I mean, in the nineteenth century especially, liberalism was deeply intertwined with religion and liberals sought to account for religion in their ideologies. Beyond the infamous use of religion by Revolutionary France, many of the moderate July Monarchy liberals like Benjamin Constant were of the belief that liberalism was inherently Protestant and France needed the substitution of Catholicism with a suitably “liberal” form of Protestantism. The emergence of liberal Catholicism, which emerged to “reconcile” liberalism and Catholicism, also occurred in this period - the Irish nationalist Daniel O’Connell was highly influential in its spread, and in Germany, France, and Belgium he inspired other liberal Catholic movements.

If a liberal movement did emerge in the Muslim world in this period, it would invariably be quite focused on “reconciling” liberalism with Islam. The 1820s Maghrebi reform projects I mentioned advocated integrating imams into the administration and turning them into a sort of civil service exercising government functions; a state in the Islamic world inspired by the French Revolution might very well have imams elected by primary assemblies or something like that.
 
Fair enough, that would be entirely unworkable and alienating. But nevertheless, religion and its place in society was highly important to liberals in the age of revolutions, if liberalism were to rise in the Muslim world in this era it would be deeply concerned about Islam and its relationship to liberty.
 
Fair enough, that would be entirely unworkable and alienating. But nevertheless, religion and its place in society was highly important to liberals in the age of revolutions, if liberalism were to rise in the Muslim world in this era it would be deeply concerned about Islam and its relationship to liberty.

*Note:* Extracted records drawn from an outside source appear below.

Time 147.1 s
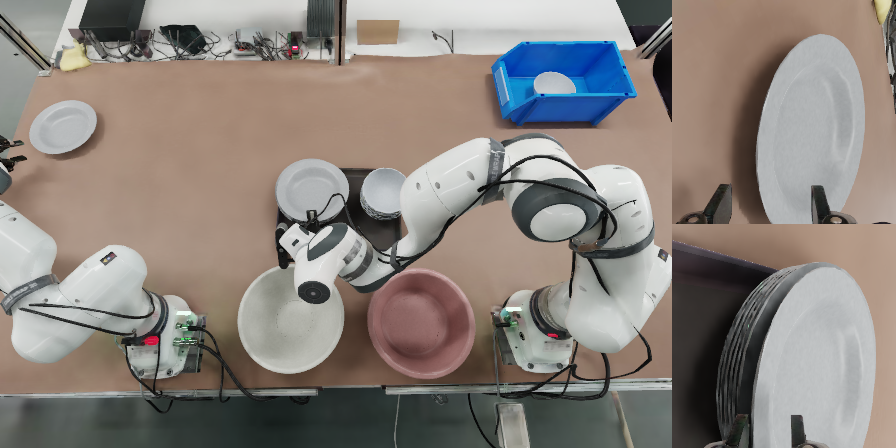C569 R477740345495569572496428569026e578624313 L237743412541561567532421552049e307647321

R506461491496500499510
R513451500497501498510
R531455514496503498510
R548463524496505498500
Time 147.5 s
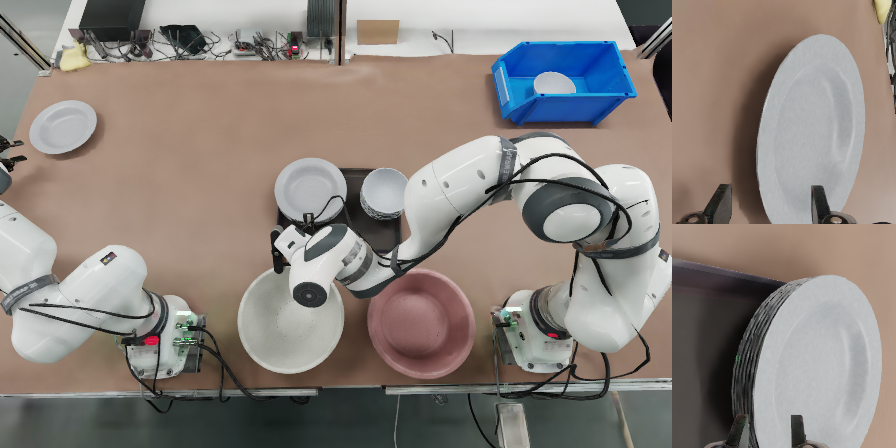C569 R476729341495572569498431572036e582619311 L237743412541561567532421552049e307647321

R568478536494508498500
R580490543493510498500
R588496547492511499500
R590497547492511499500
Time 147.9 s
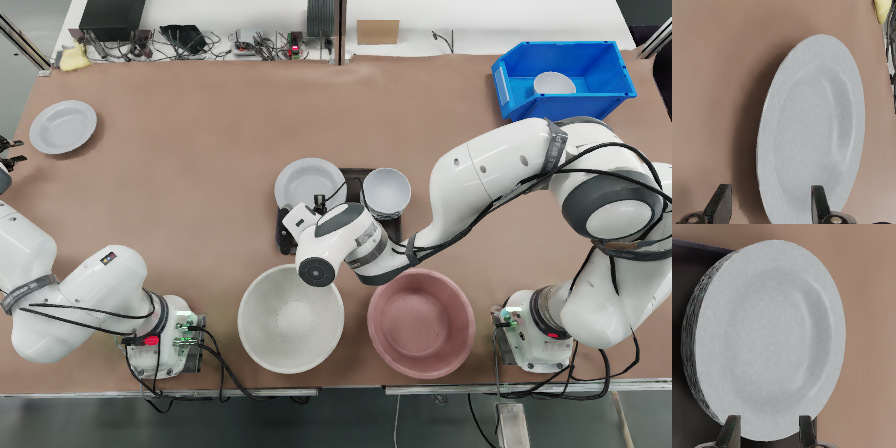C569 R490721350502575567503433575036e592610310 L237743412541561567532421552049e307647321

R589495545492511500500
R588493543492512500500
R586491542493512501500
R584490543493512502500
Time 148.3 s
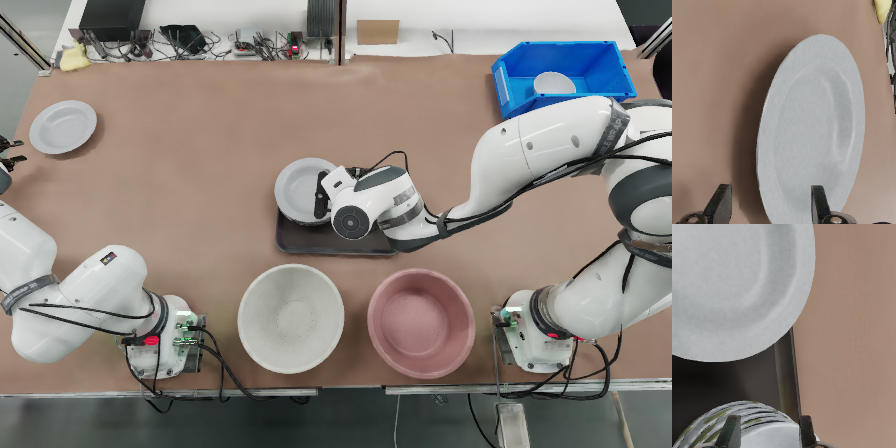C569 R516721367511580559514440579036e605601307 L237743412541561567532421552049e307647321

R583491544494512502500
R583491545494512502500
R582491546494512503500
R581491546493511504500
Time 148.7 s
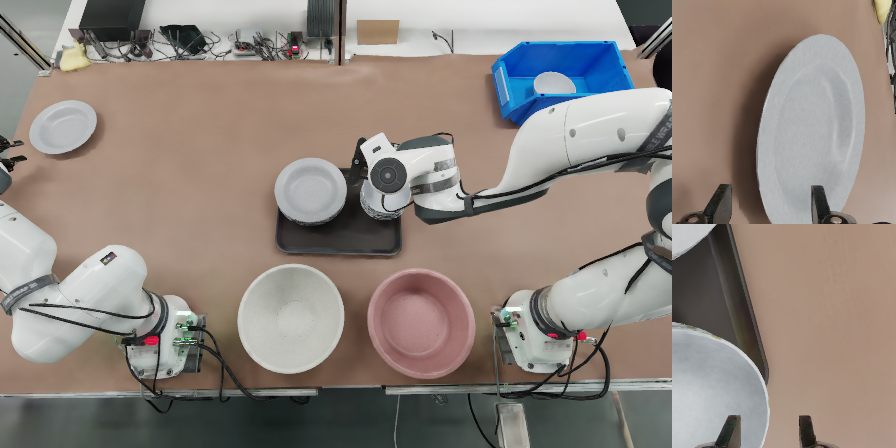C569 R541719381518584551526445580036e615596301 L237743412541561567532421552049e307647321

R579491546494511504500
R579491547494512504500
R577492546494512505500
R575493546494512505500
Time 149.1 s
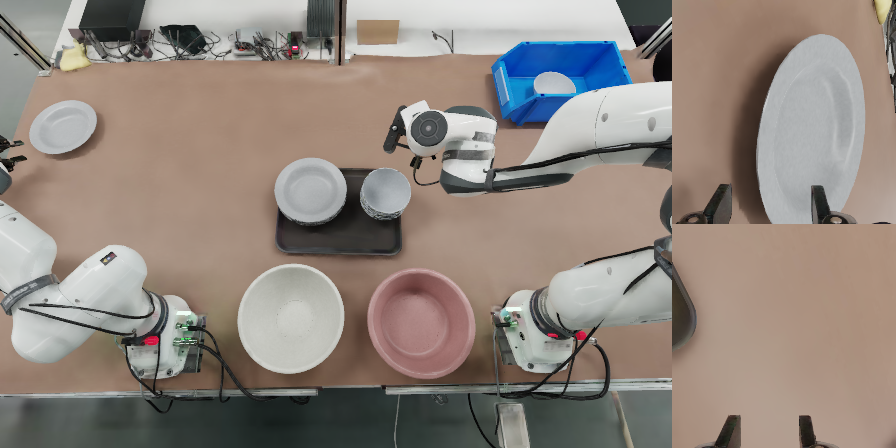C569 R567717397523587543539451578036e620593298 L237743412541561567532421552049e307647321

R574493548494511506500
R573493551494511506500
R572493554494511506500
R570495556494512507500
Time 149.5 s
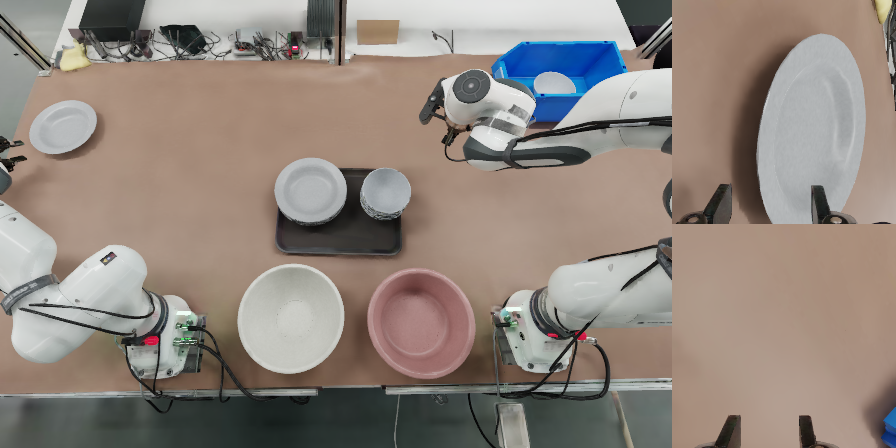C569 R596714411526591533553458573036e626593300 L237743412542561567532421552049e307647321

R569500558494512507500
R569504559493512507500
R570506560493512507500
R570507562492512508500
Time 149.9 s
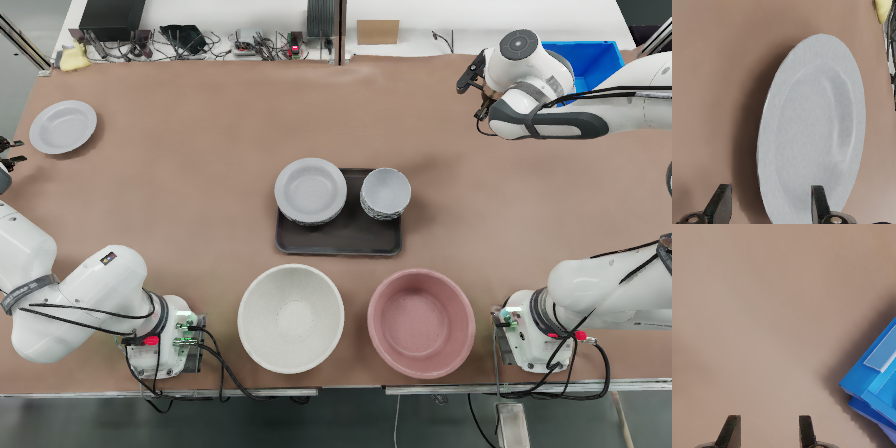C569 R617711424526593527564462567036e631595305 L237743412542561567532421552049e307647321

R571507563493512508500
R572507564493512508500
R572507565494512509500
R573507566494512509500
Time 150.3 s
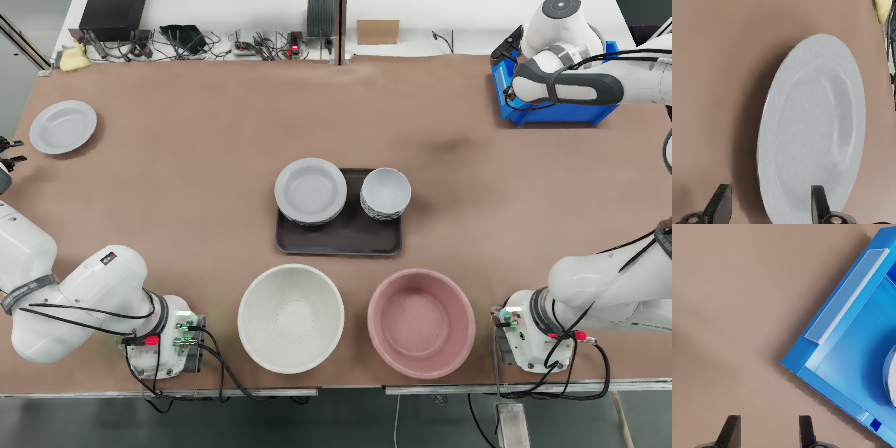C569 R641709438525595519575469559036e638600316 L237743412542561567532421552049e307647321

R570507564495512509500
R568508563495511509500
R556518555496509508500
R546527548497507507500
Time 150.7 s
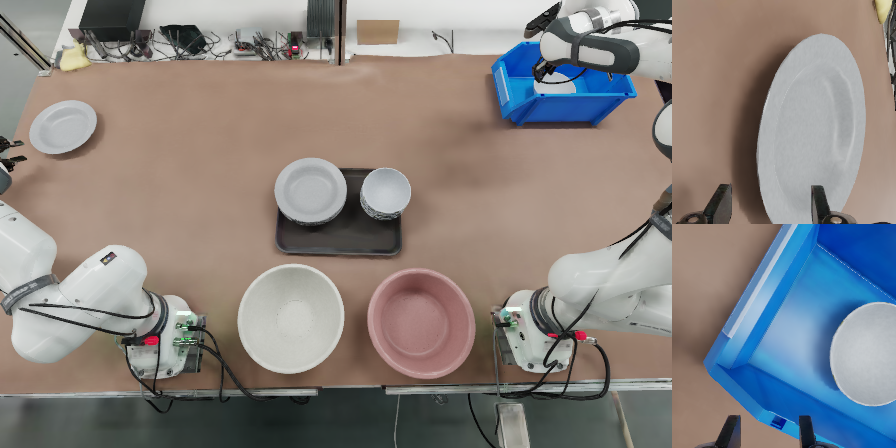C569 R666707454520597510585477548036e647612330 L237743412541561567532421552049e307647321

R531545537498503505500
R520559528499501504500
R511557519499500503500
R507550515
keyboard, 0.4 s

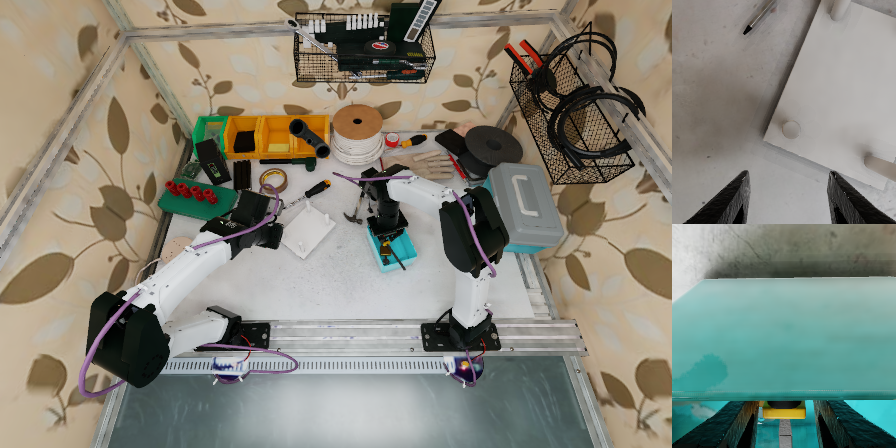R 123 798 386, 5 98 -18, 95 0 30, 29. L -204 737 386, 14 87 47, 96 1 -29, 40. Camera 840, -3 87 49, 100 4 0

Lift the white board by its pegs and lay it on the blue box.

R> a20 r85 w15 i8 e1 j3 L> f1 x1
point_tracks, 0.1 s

Well I mean it would require government micromanagement to an absurd degree. An imam is just someone who can lead the prayer, and the only requirement needed is that you know what to do during prayer. Who ever can lead the prayer is just someone who earns the respect of his community enough to have it decide that he should be the one leading them. I suppose in this sense you can say that an imam is, in fact, "elected", but that's only when you stretch the definition of the word "elected" to where it doesn't really become something political.

As for liberalism trying to find a relationship between Islam and liberalism, it really depends on what ends up happening to liberalism. If France, or some other countries, establishes itself as a liberal superpower, it is likely that liberals from other areas of the world would try to get support from said superpower in order to succeed in their own nation. Of course they will try to make liberalism palatable to their countrymen in some way but a lot of time and resources would also be spent on getting outside support. You see this nowadays with many liberal NGOs operating out of the Western World in the Islamic World. But if butterflies from more Muslims witnessing the French Revolution mean that the revolution is ultimately crushed leading to a return to Bourbon Absolutism (I do not know whether or not this is plausible, mind, nor am I saying that it is) it is likely that you probably do see a greater focus on trying to make a more native form of liberalism.